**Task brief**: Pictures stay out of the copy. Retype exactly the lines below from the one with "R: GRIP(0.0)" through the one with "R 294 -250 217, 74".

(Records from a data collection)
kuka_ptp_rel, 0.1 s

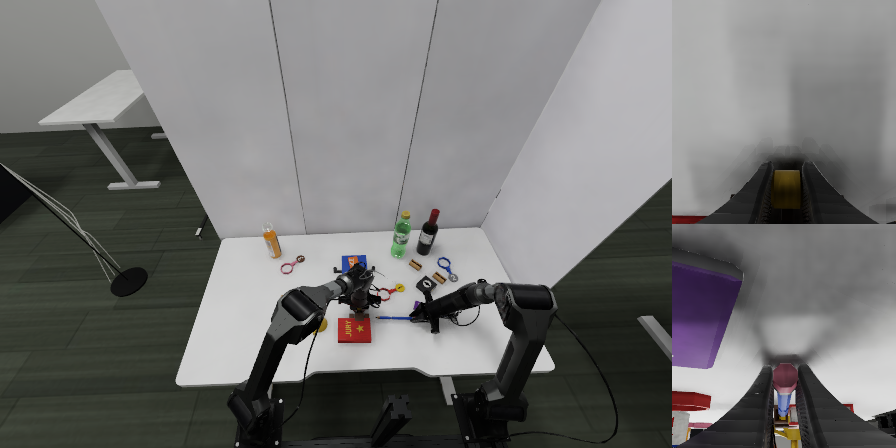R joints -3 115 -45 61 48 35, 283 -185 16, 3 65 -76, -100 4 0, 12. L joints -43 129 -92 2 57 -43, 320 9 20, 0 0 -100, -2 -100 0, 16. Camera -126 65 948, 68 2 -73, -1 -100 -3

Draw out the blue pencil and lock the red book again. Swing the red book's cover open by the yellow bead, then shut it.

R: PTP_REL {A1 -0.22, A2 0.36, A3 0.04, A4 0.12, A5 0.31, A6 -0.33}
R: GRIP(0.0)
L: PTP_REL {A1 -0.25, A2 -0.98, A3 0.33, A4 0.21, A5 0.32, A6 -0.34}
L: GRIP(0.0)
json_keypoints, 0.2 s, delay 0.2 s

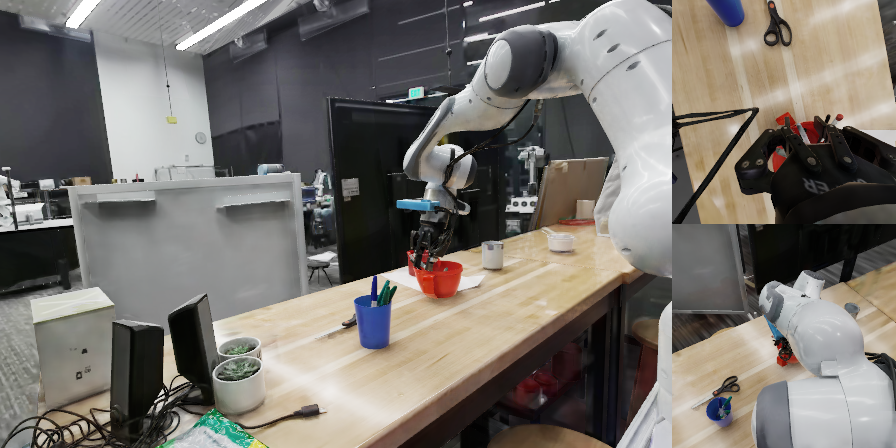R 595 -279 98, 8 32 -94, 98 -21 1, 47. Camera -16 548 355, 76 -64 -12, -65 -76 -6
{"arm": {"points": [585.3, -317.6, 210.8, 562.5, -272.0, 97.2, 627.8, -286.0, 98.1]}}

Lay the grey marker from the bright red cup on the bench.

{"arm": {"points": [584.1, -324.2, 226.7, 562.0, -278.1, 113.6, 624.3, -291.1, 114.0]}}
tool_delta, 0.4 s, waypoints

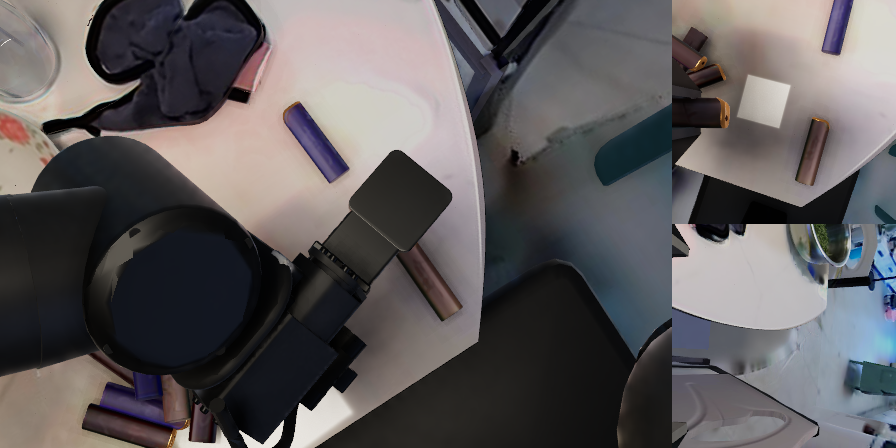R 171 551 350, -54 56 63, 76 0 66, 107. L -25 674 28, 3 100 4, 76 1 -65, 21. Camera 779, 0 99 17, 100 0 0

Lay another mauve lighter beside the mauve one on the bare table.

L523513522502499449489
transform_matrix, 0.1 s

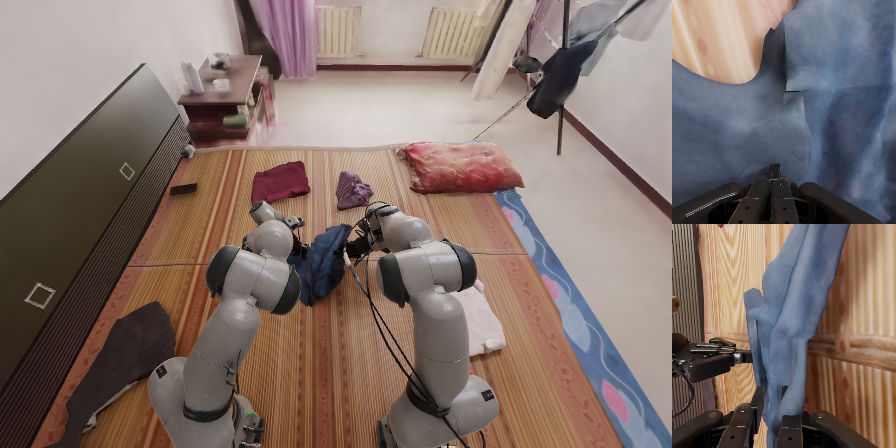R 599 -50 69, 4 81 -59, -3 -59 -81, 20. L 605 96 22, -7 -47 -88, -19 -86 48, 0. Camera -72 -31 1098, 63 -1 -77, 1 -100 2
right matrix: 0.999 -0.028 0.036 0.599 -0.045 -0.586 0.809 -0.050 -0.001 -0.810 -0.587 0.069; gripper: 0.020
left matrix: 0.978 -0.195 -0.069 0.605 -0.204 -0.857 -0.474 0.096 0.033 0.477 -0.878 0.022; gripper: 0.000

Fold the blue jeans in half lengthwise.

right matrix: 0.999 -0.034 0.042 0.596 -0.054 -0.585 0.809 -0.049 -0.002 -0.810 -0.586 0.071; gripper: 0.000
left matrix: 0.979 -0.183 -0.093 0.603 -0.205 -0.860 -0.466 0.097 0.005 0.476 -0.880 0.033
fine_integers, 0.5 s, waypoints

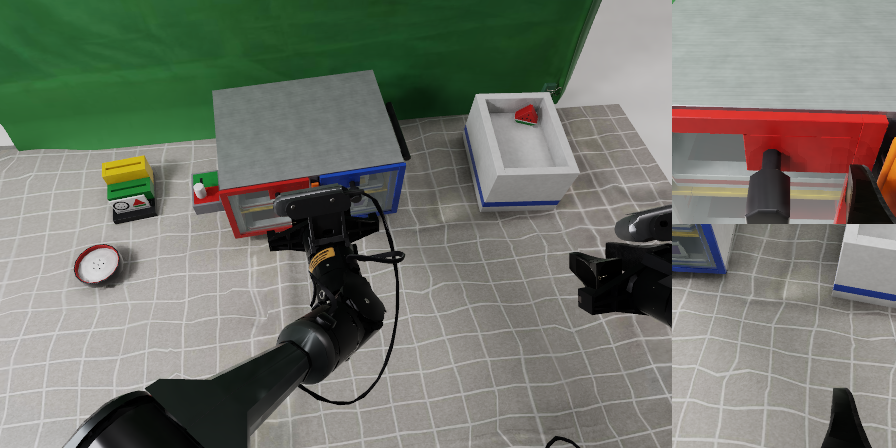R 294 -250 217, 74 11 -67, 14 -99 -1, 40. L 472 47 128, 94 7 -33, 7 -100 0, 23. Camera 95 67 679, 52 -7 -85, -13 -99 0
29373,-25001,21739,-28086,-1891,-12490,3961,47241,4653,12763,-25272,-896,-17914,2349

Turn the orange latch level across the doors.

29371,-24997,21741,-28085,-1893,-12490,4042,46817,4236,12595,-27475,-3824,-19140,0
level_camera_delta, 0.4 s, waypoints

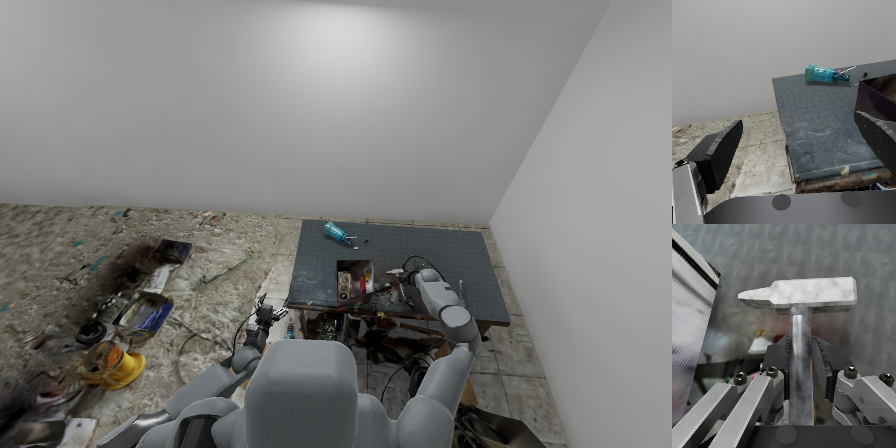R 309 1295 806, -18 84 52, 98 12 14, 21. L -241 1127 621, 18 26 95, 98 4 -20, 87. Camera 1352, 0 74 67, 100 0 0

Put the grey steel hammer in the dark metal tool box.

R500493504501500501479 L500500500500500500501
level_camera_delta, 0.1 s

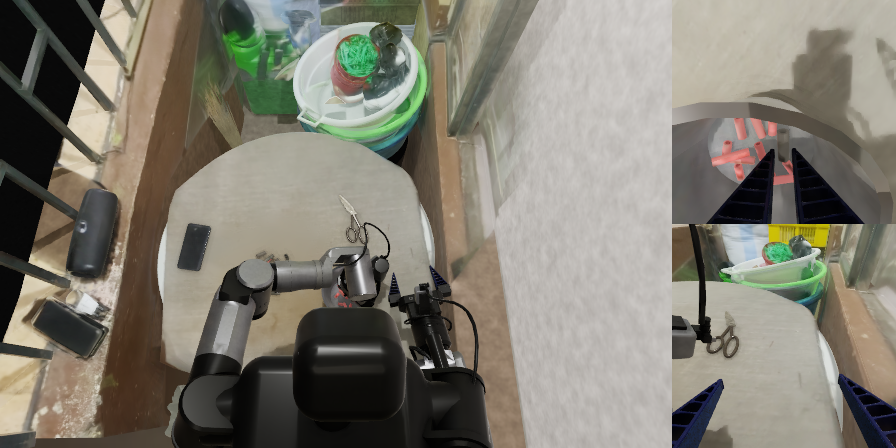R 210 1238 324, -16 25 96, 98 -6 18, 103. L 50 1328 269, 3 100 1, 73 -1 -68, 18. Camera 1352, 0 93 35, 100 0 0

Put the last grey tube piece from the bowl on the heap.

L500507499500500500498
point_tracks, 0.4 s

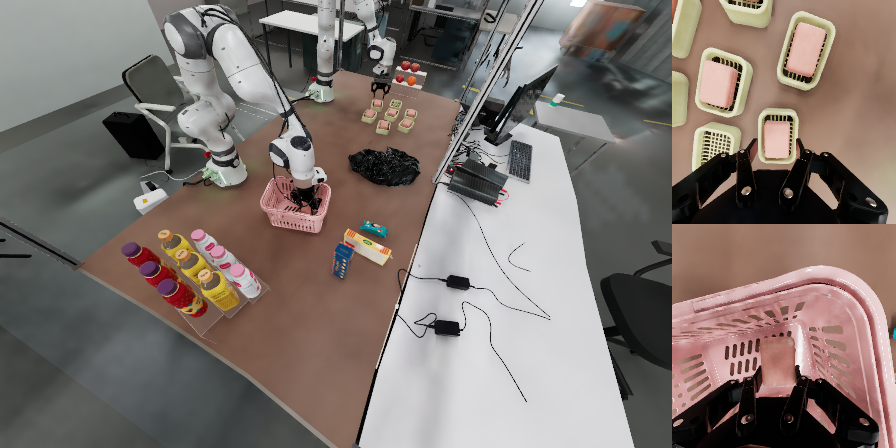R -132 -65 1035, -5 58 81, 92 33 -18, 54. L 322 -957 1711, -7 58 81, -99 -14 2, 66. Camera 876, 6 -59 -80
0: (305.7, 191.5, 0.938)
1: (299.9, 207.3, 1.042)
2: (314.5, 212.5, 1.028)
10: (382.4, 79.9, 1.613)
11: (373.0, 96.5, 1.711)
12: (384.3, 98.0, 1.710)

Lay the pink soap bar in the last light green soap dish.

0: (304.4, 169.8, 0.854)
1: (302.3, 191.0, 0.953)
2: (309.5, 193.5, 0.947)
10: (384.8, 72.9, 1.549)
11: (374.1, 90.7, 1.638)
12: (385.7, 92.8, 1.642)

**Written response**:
R: GRIP(0.0)
L: PTP_REL {A1 -0.25, A2 -0.98, A3 0.33, A4 0.21, A5 0.32, A6 -0.34}
L: GRIP(0.0)
json_keypoints, 0.2 s, delay 0.2 s

R 595 -279 98, 8 32 -94, 98 -21 1, 47. Camera -16 548 355, 76 -64 -12, -65 -76 -6
{"arm": {"points": [585.3, -317.6, 210.8, 562.5, -272.0, 97.2, 627.8, -286.0, 98.1]}}

Lay the grey marker from the bright red cup on the bench.

{"arm": {"points": [584.1, -324.2, 226.7, 562.0, -278.1, 113.6, 624.3, -291.1, 114.0]}}
tool_delta, 0.4 s, waypoints

R 171 551 350, -54 56 63, 76 0 66, 107. L -25 674 28, 3 100 4, 76 1 -65, 21. Camera 779, 0 99 17, 100 0 0

Lay another mauve lighter beside the mauve one on the bare table.

L523513522502499449489
transform_matrix, 0.1 s

R 599 -50 69, 4 81 -59, -3 -59 -81, 20. L 605 96 22, -7 -47 -88, -19 -86 48, 0. Camera -72 -31 1098, 63 -1 -77, 1 -100 2
right matrix: 0.999 -0.028 0.036 0.599 -0.045 -0.586 0.809 -0.050 -0.001 -0.810 -0.587 0.069; gripper: 0.020
left matrix: 0.978 -0.195 -0.069 0.605 -0.204 -0.857 -0.474 0.096 0.033 0.477 -0.878 0.022; gripper: 0.000

Fold the blue jeans in half lengthwise.

right matrix: 0.999 -0.034 0.042 0.596 -0.054 -0.585 0.809 -0.049 -0.002 -0.810 -0.586 0.071; gripper: 0.000
left matrix: 0.979 -0.183 -0.093 0.603 -0.205 -0.860 -0.466 0.097 0.005 0.476 -0.880 0.033
fine_integers, 0.5 s, waypoints

R 294 -250 217, 74 11 -67, 14 -99 -1, 40. L 472 47 128, 94 7 -33, 7 -100 0, 23. Camera 95 67 679, 52 -7 -85, -13 -99 0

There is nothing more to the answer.